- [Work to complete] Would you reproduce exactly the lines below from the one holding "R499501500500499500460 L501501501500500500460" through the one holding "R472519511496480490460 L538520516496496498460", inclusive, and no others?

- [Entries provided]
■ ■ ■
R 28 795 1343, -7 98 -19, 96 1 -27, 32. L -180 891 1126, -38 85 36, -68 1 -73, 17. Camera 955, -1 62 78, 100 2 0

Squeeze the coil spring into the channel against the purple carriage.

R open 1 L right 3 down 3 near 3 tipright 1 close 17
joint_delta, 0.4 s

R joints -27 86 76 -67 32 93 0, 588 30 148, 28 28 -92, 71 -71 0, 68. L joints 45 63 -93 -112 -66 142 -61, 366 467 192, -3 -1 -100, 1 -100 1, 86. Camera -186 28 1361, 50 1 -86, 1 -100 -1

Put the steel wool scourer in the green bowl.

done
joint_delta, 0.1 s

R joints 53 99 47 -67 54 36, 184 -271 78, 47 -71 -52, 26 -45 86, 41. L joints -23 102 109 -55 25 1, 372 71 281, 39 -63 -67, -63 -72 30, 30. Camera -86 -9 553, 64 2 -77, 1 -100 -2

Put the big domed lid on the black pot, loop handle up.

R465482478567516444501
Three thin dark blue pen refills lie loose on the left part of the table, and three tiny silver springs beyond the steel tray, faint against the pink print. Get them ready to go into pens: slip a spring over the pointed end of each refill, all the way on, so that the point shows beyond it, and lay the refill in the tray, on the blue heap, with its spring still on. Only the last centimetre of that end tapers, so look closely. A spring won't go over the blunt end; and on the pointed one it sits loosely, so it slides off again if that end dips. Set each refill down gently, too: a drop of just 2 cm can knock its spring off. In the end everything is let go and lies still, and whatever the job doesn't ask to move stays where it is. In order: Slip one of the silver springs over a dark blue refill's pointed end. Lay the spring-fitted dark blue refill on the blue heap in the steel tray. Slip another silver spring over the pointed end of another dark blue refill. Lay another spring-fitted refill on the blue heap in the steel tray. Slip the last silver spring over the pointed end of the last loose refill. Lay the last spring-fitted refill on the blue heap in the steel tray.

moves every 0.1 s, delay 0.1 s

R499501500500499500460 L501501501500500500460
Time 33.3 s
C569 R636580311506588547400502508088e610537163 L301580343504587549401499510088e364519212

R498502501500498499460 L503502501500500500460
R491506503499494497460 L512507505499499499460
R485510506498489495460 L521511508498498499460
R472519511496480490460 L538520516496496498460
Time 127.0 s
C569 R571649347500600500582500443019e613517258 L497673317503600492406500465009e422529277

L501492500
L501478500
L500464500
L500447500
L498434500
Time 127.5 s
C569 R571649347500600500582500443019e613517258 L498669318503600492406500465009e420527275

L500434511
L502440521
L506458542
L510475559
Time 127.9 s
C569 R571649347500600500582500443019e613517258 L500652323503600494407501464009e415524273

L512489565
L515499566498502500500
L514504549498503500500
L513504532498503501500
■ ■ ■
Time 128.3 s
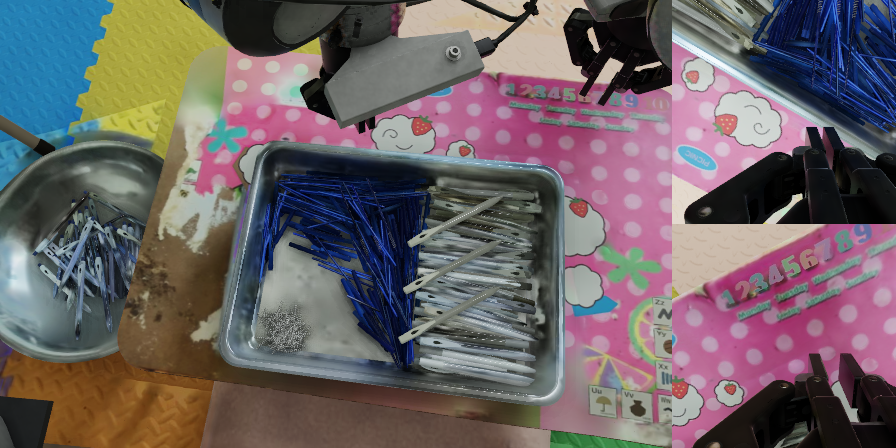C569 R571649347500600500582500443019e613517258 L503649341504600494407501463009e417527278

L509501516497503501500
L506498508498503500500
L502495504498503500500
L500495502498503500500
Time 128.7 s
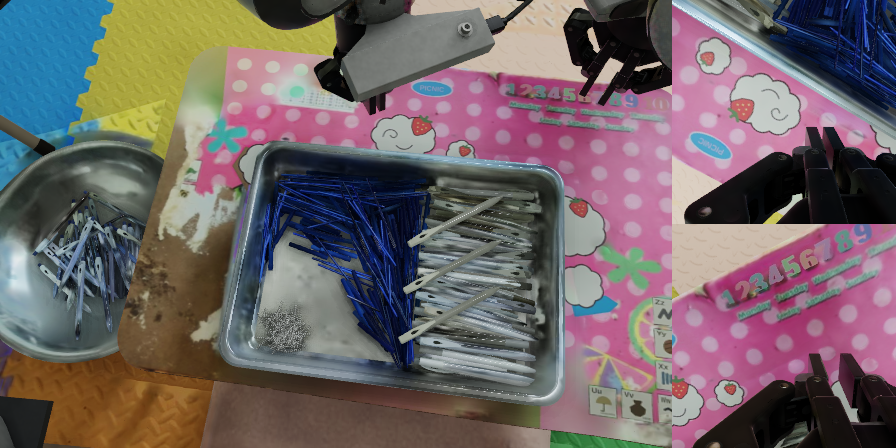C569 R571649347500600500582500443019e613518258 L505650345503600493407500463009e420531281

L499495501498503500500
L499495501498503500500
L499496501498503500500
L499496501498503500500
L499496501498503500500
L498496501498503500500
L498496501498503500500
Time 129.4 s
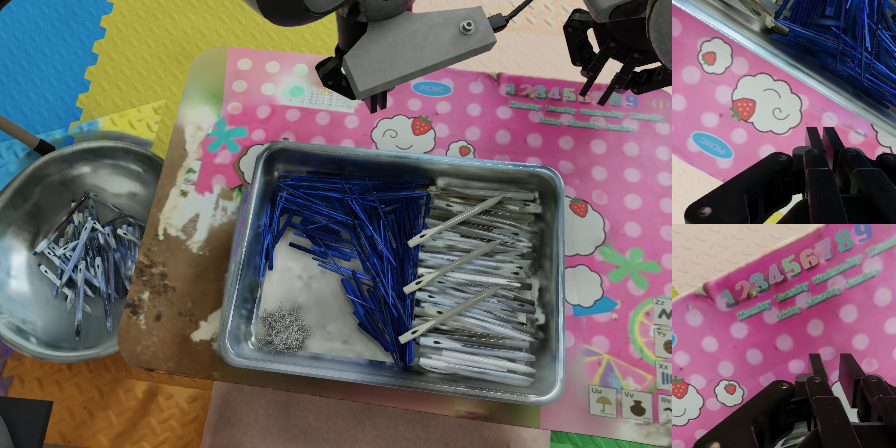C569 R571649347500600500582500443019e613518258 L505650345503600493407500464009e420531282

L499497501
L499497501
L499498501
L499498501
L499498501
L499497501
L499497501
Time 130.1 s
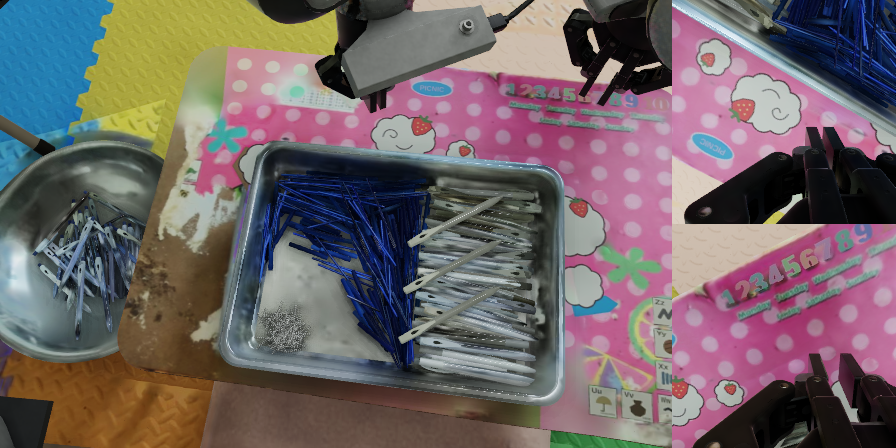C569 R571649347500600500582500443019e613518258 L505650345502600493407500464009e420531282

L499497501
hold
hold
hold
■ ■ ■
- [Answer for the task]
R499501500500499500460 L501501501500500500460
Time 33.3 s
C569 R636580311506588547400502508088e610537163 L301580343504587549401499510088e364519212

R498502501500498499460 L503502501500500500460
R491506503499494497460 L512507505499499499460
R485510506498489495460 L521511508498498499460
R472519511496480490460 L538520516496496498460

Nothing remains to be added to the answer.